Emsatunews.co.id, Pemalang – Keputusan Dinas Sosial (Dinsos) Kabupaten Pemalang dalam menangani hasil razia penyakit masyarakat (pekat) kini menjadi sorotan tajam. Polemik muncul setelah adanya laporan bahwa seorang ibu menyusui dipisahkan dari bayinya selama proses pembinaan. Praktisi hukum dan tokoh masyarakat menilai tindakan ini sebagai pelanggaran hak asasi manusia (HAM) dan penyimpangan dari prosedur standar operasional (SOP).
Pada Senin (20/10/2025), praktisi hukum DR (c) Imam Subiyanto, S.H., M.H., C.P.M., yang mendampingi keluarga korban, menyampaikan kritiknya secara lantang dalam rapat koordinasi bersama Dinsos.“Memisahkan ibu menyusui dari anaknya tanpa dasar hukum yang kuat adalah tindakan yang sangat tidak manusiawi,” ujar Imam Subiyanto. Ia menekankan bahwa meskipun mendukung kebijakan pemerintah, langkah pembinaan sosial tidak seharusnya dilakukan dengan ‘menyita hak alami seorang ibu terhadap bayinya’.
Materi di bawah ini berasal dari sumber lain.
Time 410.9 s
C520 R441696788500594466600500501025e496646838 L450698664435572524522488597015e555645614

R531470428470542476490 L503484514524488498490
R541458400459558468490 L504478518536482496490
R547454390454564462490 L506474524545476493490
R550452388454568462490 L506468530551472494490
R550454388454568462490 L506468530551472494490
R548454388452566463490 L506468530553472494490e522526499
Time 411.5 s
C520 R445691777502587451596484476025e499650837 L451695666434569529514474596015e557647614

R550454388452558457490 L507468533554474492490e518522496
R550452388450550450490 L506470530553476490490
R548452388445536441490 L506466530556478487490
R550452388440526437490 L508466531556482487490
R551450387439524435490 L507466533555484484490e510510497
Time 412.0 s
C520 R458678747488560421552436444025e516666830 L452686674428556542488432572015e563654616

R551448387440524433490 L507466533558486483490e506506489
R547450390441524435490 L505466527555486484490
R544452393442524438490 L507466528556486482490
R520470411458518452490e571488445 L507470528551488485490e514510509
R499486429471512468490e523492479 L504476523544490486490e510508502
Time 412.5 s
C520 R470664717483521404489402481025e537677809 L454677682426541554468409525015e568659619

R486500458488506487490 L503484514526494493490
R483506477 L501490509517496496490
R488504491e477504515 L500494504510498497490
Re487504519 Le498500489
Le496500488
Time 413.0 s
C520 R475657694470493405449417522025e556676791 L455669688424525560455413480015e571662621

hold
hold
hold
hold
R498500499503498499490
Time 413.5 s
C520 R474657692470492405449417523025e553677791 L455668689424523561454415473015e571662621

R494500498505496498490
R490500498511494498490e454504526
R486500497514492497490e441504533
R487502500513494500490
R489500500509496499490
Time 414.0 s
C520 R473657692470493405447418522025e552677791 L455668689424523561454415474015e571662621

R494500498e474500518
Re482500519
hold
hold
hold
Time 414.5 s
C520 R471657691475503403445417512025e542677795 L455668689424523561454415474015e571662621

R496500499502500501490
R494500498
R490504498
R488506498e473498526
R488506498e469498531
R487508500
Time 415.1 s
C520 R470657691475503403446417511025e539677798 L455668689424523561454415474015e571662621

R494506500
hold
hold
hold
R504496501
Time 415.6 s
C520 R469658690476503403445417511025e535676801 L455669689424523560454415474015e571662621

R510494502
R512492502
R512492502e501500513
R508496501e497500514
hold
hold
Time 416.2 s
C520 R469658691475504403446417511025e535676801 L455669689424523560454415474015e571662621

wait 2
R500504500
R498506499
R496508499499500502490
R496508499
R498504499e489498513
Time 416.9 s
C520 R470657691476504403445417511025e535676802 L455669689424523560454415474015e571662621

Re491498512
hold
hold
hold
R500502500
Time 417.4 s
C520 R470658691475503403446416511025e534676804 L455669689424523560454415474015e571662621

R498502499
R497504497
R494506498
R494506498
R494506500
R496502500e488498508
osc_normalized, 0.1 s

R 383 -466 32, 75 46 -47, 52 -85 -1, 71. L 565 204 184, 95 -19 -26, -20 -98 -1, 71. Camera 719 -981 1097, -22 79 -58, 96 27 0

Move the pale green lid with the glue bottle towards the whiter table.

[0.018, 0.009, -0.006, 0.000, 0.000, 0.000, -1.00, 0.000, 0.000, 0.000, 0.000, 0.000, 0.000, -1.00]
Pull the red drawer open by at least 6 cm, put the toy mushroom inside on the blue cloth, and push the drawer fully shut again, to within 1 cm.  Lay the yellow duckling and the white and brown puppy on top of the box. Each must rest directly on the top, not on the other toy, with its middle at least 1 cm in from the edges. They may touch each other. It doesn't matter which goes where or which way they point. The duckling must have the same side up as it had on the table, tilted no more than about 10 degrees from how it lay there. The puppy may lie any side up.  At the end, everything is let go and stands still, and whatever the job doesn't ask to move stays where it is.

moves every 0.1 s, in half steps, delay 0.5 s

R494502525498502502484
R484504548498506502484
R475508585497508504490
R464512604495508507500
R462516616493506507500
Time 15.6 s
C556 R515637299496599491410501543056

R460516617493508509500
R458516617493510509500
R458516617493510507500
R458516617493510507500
Berdasarkan pendalaman yang dilakukan, ditemukan sejumlah kejanggalan serius yang mengarah pada pelanggaran SOP, di antaranya: Tidak adanya asesmen sosial, medis, atau psikologis yang dilakukan sebelum pengiriman ibu tersebut ke panti rehabilitasi. Pemindahan dilakukan tanpa berita acara resmi dan tanpa izin tertulis dari pihak keluarga. Peserta pembinaan tidak mendapatkan pendampingan hukum maupun pendampingan sosial. Pihak berwenang tidak memberikan pemberitahuan resmi mengenai keberadaan ibu dan bayinya, sehingga keluarga kesulitan mencari.
“Ini bukan sekadar salah prosedur, tetapi sudah menyentuh ranah kemanusiaan. Seharusnya ada asesmen sosial dan psikologis terlebih dahulu, bukan langsung memindah tanpa persetujuan keluarga,” tegas Imam, yang juga menyoroti kebingungan keluarga korban akibat minimnya informasi dari Satpol PP maupun Dinsos.
Menanggapi kritik tersebut, Sekretaris Dinas Sosial Kabupaten Pemalang, Supadi, menjelaskan bahwa proses pembinaan yang mereka lakukan sudah sesuai dengan ketentuan dan bersifat rehabilitatif, bukan penghukuman. Ia menyebut bahwa pembinaan, yang dapat berlangsung hingga enam bulan dan mencakup pelatihan usaha, dilakukan di rumah singgah dan lembaga rehabilitasi terakreditasi.
Meski demikian, Supadi tidak menampik kemungkinan adanya miskomunikasi antara petugas dan keluarga korban. “Kami terbuka untuk evaluasi. Jika memang ada prosedur yang belum sempurna, tentu akan kami perbaiki,” tambahnya.
Kasus ini kini menjadi tamparan keras bagi sistem pembinaan sosial di Pemalang. Praktisi hukum meminta Pemerintah Kabupaten (Pemkab) Pemalang segera melakukan evaluasi menyeluruh terhadap SOP penanganan warga binaan, khususnya yang melibatkan ibu menyusui dan anak-anak.“Negara harus hadir untuk melindungi, bukan malah menambah luka dan trauma bagi warganya,” tutup Imam, menekankan pentingnya meninjau ulang prosedur penanganan masyarakat rentan agar pelaksanaannya lebih manusiawi dan berkeadilan.( Joko Longkeyang).